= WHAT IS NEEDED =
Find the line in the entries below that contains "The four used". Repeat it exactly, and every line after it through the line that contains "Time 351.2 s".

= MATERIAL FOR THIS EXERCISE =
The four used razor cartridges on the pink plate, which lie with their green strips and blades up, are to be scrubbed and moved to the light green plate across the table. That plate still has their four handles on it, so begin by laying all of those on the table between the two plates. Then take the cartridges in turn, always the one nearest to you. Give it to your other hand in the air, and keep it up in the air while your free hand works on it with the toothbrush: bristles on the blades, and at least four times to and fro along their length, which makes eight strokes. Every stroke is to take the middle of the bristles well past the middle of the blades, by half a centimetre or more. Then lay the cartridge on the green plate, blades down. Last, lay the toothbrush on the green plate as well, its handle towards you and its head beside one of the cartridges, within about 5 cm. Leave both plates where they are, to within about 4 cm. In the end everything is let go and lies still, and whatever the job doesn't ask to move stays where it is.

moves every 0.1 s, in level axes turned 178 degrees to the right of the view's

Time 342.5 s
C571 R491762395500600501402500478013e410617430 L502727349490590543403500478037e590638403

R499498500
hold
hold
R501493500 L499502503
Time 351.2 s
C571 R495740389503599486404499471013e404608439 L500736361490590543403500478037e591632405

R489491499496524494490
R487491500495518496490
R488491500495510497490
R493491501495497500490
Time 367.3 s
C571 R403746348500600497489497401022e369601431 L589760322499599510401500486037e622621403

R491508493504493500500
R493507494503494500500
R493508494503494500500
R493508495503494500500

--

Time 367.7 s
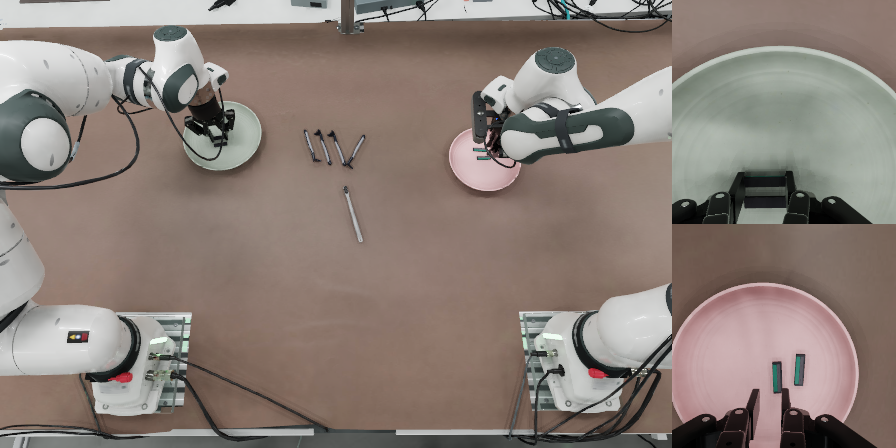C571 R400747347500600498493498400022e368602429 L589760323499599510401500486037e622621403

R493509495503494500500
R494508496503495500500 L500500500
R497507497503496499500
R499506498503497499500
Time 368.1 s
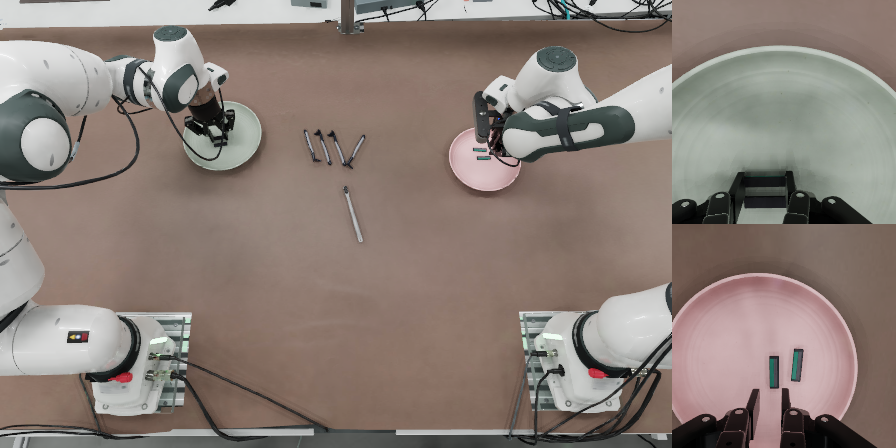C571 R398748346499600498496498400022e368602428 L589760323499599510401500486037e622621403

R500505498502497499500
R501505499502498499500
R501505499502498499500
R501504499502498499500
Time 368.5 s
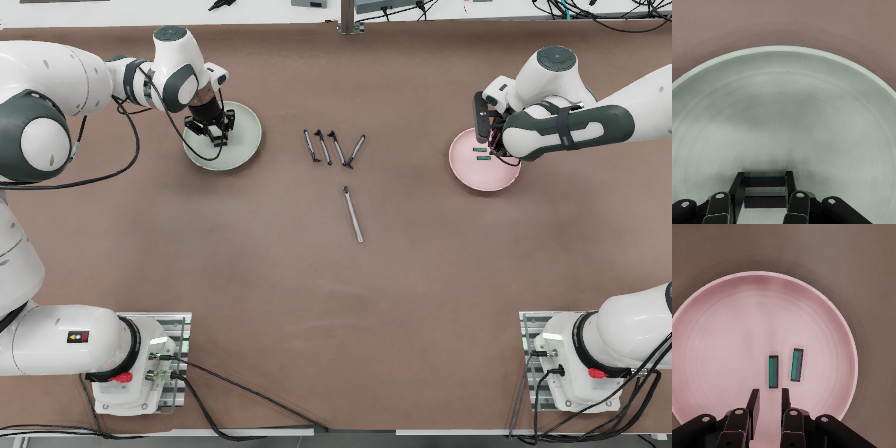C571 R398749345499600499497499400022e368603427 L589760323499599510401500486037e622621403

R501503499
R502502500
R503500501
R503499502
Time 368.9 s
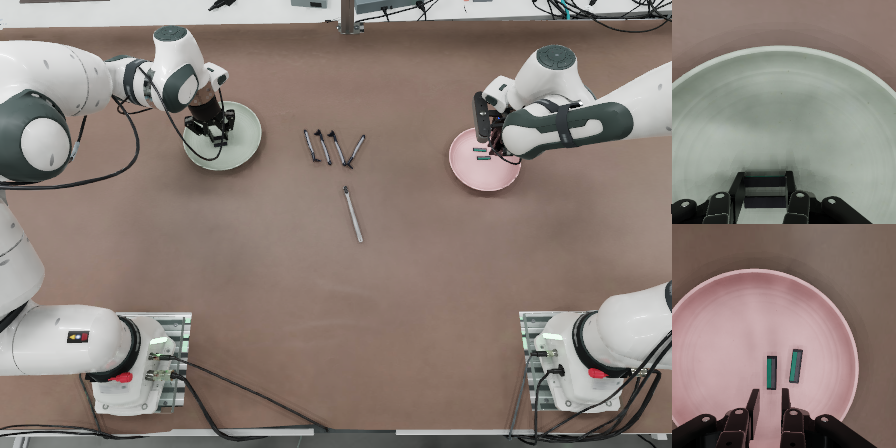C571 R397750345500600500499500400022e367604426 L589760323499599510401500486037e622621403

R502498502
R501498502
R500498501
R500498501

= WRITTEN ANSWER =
The four used razor cartridges on the pink plate, which lie with their green strips and blades up, are to be scrubbed and moved to the light green plate across the table. That plate still has their four handles on it, so begin by laying all of those on the table between the two plates. Then take the cartridges in turn, always the one nearest to you. Give it to your other hand in the air, and keep it up in the air while your free hand works on it with the toothbrush: bristles on the blades, and at least four times to and fro along their length, which makes eight strokes. Every stroke is to take the middle of the bristles well past the middle of the blades, by half a centimetre or more. Then lay the cartridge on the green plate, blades down. Last, lay the toothbrush on the green plate as well, its handle towards you and its head beside one of the cartridges, within about 5 cm. Leave both plates where they are, to within about 4 cm. In the end everything is let go and lies still, and whatever the job doesn't ask to move stays where it is.

moves every 0.1 s, in level axes turned 178 degrees to the right of the view's

Time 342.5 s
C571 R491762395500600501402500478013e410617430 L502727349490590543403500478037e590638403

R499498500
hold
hold
R501493500 L499502503
Time 351.2 s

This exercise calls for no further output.